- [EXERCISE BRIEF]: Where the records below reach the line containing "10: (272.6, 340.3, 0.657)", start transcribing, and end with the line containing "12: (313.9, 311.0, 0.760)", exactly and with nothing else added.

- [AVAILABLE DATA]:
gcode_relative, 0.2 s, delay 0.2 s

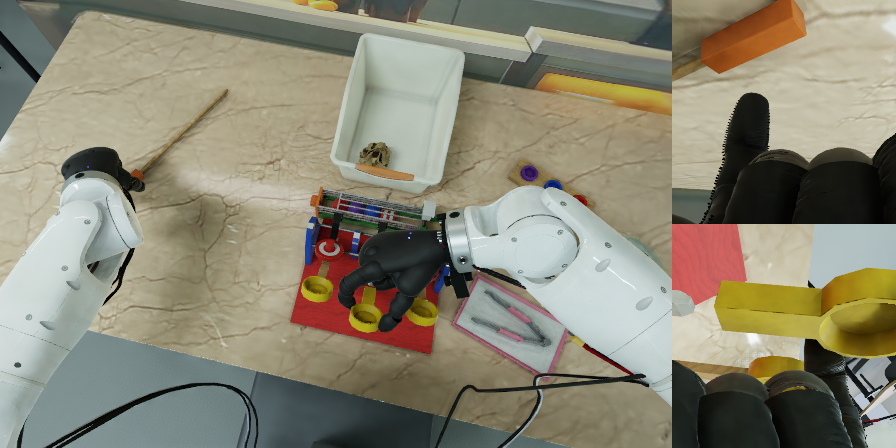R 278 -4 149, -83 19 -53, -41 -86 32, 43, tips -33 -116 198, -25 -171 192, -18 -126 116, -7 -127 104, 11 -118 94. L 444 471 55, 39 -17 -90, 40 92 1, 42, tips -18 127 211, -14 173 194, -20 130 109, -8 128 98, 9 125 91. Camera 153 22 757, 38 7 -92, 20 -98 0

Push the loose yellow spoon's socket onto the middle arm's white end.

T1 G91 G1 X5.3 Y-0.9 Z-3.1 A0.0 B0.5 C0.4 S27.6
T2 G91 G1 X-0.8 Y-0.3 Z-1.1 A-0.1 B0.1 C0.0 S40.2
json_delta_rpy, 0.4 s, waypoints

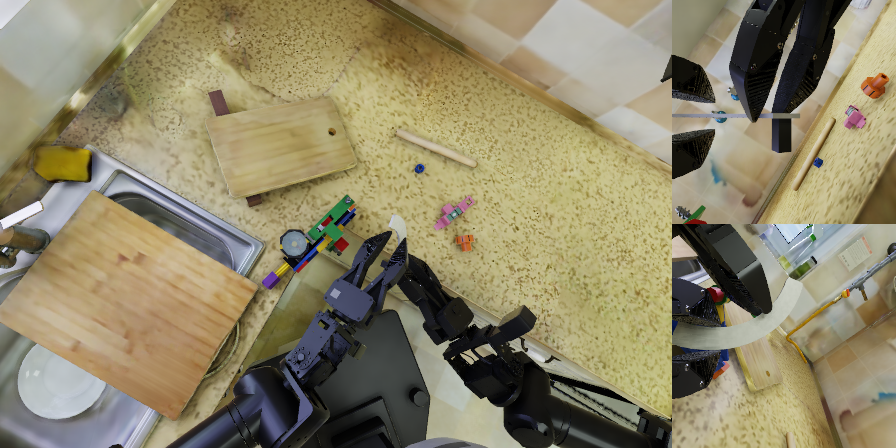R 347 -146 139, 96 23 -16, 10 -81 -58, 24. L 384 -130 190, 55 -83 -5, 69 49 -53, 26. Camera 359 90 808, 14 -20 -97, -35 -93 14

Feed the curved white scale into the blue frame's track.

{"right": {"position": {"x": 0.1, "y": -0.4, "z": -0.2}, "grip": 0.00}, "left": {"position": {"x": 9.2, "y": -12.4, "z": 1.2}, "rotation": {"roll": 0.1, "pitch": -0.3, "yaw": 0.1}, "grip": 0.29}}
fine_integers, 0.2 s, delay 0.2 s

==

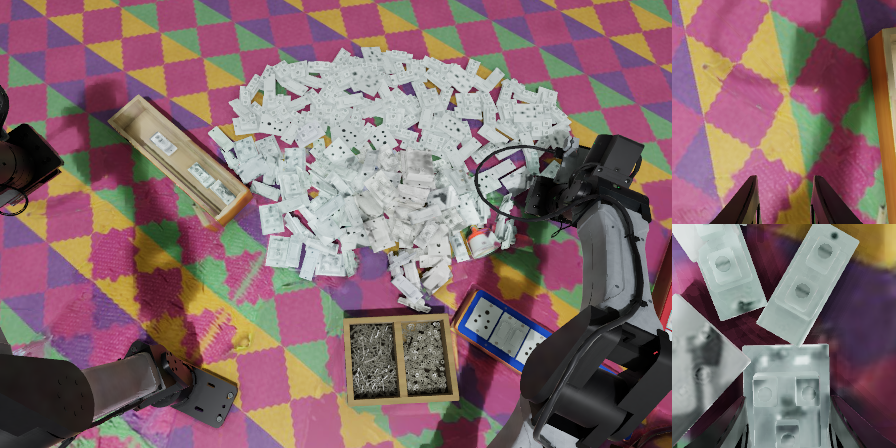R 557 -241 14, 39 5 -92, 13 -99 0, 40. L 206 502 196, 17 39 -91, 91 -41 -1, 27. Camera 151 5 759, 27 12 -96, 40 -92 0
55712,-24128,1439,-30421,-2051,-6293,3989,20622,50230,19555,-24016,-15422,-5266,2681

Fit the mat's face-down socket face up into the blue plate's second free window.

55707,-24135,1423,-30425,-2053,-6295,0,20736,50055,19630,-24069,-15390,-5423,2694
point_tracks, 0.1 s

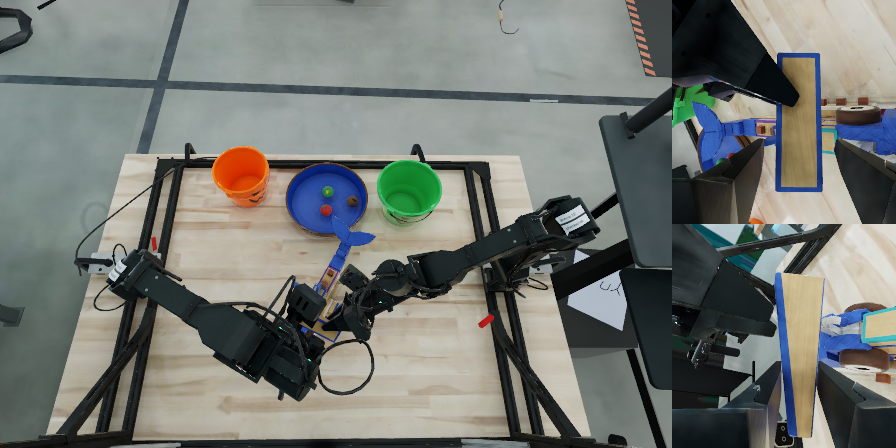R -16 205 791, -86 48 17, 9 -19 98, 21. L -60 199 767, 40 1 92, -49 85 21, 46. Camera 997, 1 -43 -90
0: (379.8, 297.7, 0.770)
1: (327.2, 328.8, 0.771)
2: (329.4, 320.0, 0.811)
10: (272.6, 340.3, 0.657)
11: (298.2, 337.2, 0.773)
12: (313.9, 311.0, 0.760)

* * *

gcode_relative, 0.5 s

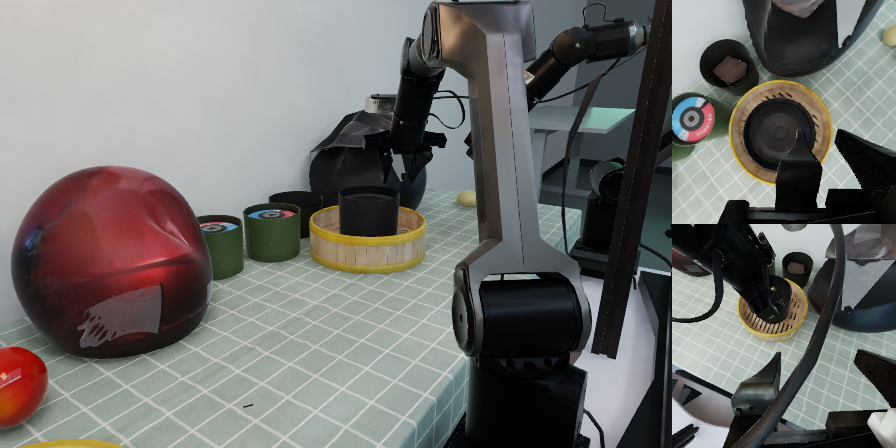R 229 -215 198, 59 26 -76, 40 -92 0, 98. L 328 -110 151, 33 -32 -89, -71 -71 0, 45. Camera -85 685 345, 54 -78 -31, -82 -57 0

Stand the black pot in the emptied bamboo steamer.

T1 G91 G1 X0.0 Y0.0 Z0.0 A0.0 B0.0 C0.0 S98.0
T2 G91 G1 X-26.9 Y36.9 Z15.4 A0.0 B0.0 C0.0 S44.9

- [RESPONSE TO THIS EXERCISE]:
10: (272.6, 340.3, 0.657)
11: (298.2, 337.2, 0.773)
12: (313.9, 311.0, 0.760)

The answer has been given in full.